|Dr. Abayomi Ajayi
Implantation remains the biggest hurdle in securing a pregnancy in assisted conception. When the microscopic embryo quality appears good and the development of the endometrium is satisfactory on ultrasound, it is not possible to easily explain why implantation does not occur. Embryo implantation into the womb may fail due to poor embryo quality or abnormal embryo genetics. It can also often fail due to poor ‘endometrial receptivity’. This is where the lining of the womb is not favourable for the embryo to implant.
Quite simply, to get pregnant you need to have a healthy genetically fit embryo and a good endometrial environment for it to implant into. So, when it is reasonably assumed that the reason for a (or recurrent)failed IVF cycle(s) is an implantation failure especially when the embryo is microscopically of good quality, then endometrial scratching might be employed in order to aid implantation and then IVF treatment success. This has been supported by recent studies.
How does endometrial scratching aid implantation?
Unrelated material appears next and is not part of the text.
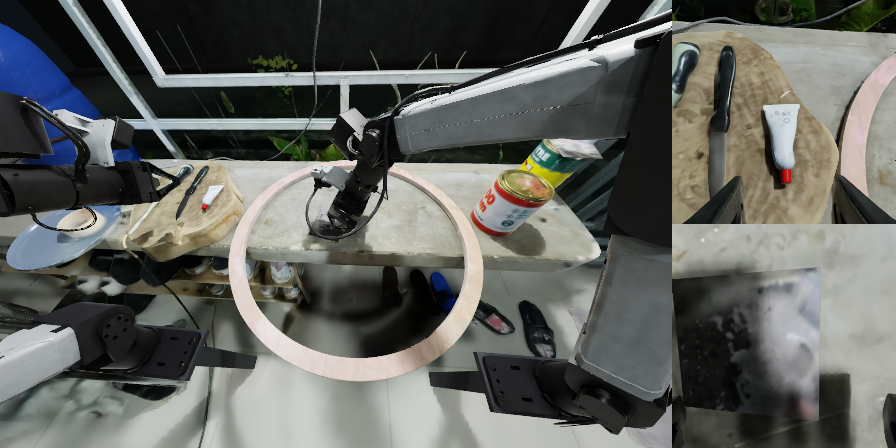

The process of endometrial scratching as it relates to embryo implantation is not entirely understood and some questions still remain unanswered. Scientists involved in studies believe that there may be two reasons for the increased implantation rates:
•Increase of endometrial white blood cells. It appears that endometrial injury increases the production of white blood cells (leukocytes such as macrophages) which secrete so called growth factors and cytokines which in turn control embryo implantation.
•Gene switching within the endometrium. Scientists speculate that sometimes embryos fail to implant due to genetic switching related to endometrial receptivity. That is, genes responsible for implantation of embryos are not switched on during the time when embryos are supposed to implant. Endometrial scratching may increase expression of genes (switching of genes) thought to be responsible for preparation of endometrium for implantation.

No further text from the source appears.